Thursday, November 18, 2010




 clarence trying to shoot his poor little dog











 sorry about the jumbled up pictures. well, went to clarence house the other day with doris, haojie and hweehan after discussing our plans for track camp =)

Just so you know, i think that venezia is better than frolicks, because they serve bigger portions at a lower price not to mention inclusive of toppings. well they both taste about the same, so obviously i'll go for the one with a greater deal.
=)

hate my camera phone! though its 5 megapixel, the quality of the picture seem really low. ahhhh =(

SO CANT WAIT FOR TRACK CAMP ! i think its gonna be super fun if its done well =)
yes pray hard for the weather =)

bye bye people and god bless! 
i'm off to be nurse for the day at my mum's clinic again =) ahaha

Saturday, November 13, 2010

LAST...

 Last extra lesson! like finally..









 This is a creation i made adding all the left over chemicals =X haha!
like coke sweet. o.o
 had dinner like cousins and family, in a 40-yr-old restaurant that was said by my aunt that they've been here pretty often by my grandpa when they were young.


 this is nonsense, pictures from camera phone sucks.
I WANT MY DSLR!
enjoy and get jealous haha for the following.

 LOL

























TOP VIEW OF THE PLACE




 Wearing wages so i look tall =) hehe!

anw, i went tuition today and came across this again! the completed work! =) wowowowowow!

i've been reflecting recently, i guess i've really been a bad person.
ah, no matter wad, god always put me in a situation such that i MUST do wadever it is to remain a 'Holy' person.
seriously ALWAYS. 
ever since young, he challenges me in so many ways.
to prevent my nose from sticking up too high into the sky.

whenever i become "BAD" he throws in things to make sure i humble up or wad-so-ever.
which is good i guess, a blessing.
if not for that i might be a mega cruel and nasty person.
that only care about myself.
i guess i would without all those things he challenges me.
i often complain to god how miserable life is that he put me through especially emotionally.
and i really dun think i deserve it. I'm guessing he has something big later in life for me den if i accomplish the challenges.

i used to think, everytime u hear things like becoming a pastor, missionary, or worship team or something, i'll go like, eeyer, i'll never do it in my life.
but now i've yet to look at it differently , 
although NOT pastor though, i'm not tt holy and stuff yet.
but the other two seem appealing.
i just wanna spend my life worshiping god. 

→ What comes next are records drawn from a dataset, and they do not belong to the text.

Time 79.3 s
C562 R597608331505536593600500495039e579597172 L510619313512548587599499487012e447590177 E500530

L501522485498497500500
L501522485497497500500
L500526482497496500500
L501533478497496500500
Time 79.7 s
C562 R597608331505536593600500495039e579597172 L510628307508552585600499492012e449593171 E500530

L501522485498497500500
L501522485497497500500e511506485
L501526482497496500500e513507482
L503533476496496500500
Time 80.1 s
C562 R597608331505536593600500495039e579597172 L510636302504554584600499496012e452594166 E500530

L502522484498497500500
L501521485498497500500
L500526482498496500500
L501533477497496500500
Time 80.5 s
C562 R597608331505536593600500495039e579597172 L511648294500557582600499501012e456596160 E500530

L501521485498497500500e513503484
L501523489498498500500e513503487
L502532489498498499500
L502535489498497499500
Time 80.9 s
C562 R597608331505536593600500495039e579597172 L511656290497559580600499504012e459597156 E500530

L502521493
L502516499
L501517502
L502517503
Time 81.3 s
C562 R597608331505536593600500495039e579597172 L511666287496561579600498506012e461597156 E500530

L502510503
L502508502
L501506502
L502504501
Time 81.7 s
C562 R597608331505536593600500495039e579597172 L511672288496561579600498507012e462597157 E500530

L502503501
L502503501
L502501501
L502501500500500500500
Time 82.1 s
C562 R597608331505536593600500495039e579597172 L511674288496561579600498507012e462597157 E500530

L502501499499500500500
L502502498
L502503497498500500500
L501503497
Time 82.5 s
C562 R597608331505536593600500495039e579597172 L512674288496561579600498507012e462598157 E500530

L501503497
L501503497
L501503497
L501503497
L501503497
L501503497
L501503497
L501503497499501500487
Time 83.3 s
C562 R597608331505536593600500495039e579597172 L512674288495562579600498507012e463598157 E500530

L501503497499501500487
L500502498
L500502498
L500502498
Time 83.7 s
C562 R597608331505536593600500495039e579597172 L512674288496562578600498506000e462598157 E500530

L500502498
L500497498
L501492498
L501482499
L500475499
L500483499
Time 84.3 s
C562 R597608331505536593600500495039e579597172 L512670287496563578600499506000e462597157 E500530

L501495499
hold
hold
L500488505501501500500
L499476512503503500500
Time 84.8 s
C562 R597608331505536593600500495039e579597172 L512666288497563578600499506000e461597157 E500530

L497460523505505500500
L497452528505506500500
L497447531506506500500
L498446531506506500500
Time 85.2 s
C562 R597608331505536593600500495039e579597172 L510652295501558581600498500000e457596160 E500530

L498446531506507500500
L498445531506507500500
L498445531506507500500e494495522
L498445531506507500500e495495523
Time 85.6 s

i want the people around me to feel the love of you lord Jesus, and come with me and know u more.

i really dunno what my life would be in another 5 years, and i'm still unsure of my future.
i screwed up my life.
i notice the change in me alr. i know i'm becoming worse than become and i dun seem to be able to reach god. 
i wish that all distractions will be gone. everything. 

BTW, here are some things i promised myself i'll NEVER do since young around kindergarten:
  1.  smoke -( so far no, and never planning to) to me i hate the smell
  2. Dye my hair- ( there's no need for tt so far :> though i get mistaken at 
  3. Wear contact lens- ( i was afraid and disgusted to see ppl put it in, but i did it in the end anyway.) couldn't imagine o.o 
cant think of anythin at this time now, but i'm very sure i got a lot to share.